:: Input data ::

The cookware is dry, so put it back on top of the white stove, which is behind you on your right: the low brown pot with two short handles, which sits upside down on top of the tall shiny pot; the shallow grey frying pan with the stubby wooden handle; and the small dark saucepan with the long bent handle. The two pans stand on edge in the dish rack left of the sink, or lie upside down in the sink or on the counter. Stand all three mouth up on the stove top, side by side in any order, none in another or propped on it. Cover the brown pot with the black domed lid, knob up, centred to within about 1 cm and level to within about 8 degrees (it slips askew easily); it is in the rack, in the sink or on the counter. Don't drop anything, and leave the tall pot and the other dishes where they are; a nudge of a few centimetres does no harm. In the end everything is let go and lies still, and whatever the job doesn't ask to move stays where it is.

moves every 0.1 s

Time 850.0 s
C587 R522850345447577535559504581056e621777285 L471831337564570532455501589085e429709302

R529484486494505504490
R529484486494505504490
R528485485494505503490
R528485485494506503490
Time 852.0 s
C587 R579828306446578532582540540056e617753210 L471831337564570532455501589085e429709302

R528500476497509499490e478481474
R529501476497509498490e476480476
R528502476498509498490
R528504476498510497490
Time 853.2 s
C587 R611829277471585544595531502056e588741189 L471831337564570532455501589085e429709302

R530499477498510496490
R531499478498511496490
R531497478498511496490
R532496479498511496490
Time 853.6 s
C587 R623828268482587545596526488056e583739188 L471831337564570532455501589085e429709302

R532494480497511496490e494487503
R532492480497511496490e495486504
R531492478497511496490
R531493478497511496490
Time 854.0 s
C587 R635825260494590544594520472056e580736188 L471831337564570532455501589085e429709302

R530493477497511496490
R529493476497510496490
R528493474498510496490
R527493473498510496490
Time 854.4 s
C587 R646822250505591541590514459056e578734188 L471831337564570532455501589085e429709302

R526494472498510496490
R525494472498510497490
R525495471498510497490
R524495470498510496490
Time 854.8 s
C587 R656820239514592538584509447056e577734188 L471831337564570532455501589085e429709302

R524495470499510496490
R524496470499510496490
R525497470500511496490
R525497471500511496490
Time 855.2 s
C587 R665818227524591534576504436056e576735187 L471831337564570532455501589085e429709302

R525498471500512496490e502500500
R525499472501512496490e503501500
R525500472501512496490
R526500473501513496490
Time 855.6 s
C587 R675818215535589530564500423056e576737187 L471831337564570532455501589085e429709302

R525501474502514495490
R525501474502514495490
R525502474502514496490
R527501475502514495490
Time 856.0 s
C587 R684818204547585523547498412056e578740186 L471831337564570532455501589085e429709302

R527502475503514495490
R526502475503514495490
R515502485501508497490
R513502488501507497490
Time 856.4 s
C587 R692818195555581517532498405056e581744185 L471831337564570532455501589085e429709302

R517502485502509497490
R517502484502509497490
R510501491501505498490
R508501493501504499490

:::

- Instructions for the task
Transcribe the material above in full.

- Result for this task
The cookware is dry, so put it back on top of the white stove, which is behind you on your right: the low brown pot with two short handles, which sits upside down on top of the tall shiny pot; the shallow grey frying pan with the stubby wooden handle; and the small dark saucepan with the long bent handle. The two pans stand on edge in the dish rack left of the sink, or lie upside down in the sink or on the counter. Stand all three mouth up on the stove top, side by side in any order, none in another or propped on it. Cover the brown pot with the black domed lid, knob up, centred to within about 1 cm and level to within about 8 degrees (it slips askew easily); it is in the rack, in the sink or on the counter. Don't drop anything, and leave the tall pot and the other dishes where they are; a nudge of a few centimetres does no harm. In the end everything is let go and lies still, and whatever the job doesn't ask to move stays where it is.

moves every 0.1 s

Time 850.0 s
C587 R522850345447577535559504581056e621777285 L471831337564570532455501589085e429709302

R529484486494505504490
R529484486494505504490
R528485485494505503490
R528485485494506503490
Time 852.0 s
C587 R579828306446578532582540540056e617753210 L471831337564570532455501589085e429709302

R528500476497509499490e478481474
R529501476497509498490e476480476
R528502476498509498490
R528504476498510497490
Time 853.2 s
C587 R611829277471585544595531502056e588741189 L471831337564570532455501589085e429709302

R530499477498510496490
R531499478498511496490
R531497478498511496490
R532496479498511496490
Time 853.6 s
C587 R623828268482587545596526488056e583739188 L471831337564570532455501589085e429709302

R532494480497511496490e494487503
R532492480497511496490e495486504
R531492478497511496490
R531493478497511496490
Time 854.0 s
C587 R635825260494590544594520472056e580736188 L471831337564570532455501589085e429709302

R530493477497511496490
R529493476497510496490
R528493474498510496490
R527493473498510496490
Time 854.4 s
C587 R646822250505591541590514459056e578734188 L471831337564570532455501589085e429709302

R526494472498510496490
R525494472498510497490
R525495471498510497490
R524495470498510496490
Time 854.8 s
C587 R656820239514592538584509447056e577734188 L471831337564570532455501589085e429709302

R524495470499510496490
R524496470499510496490
R525497470500511496490
R525497471500511496490
Time 855.2 s
C587 R665818227524591534576504436056e576735187 L471831337564570532455501589085e429709302

R525498471500512496490e502500500
R525499472501512496490e503501500
R525500472501512496490
R526500473501513496490
Time 855.6 s
C587 R675818215535589530564500423056e576737187 L471831337564570532455501589085e429709302

R525501474502514495490
R525501474502514495490
R525502474502514496490
R527501475502514495490
Time 856.0 s
C587 R684818204547585523547498412056e578740186 L471831337564570532455501589085e429709302

R527502475503514495490
R526502475503514495490
R515502485501508497490
R513502488501507497490
Time 856.4 s
C587 R692818195555581517532498405056e581744185 L471831337564570532455501589085e429709302

R517502485502509497490
R517502484502509497490
R510501491501505498490
R508501493501504499490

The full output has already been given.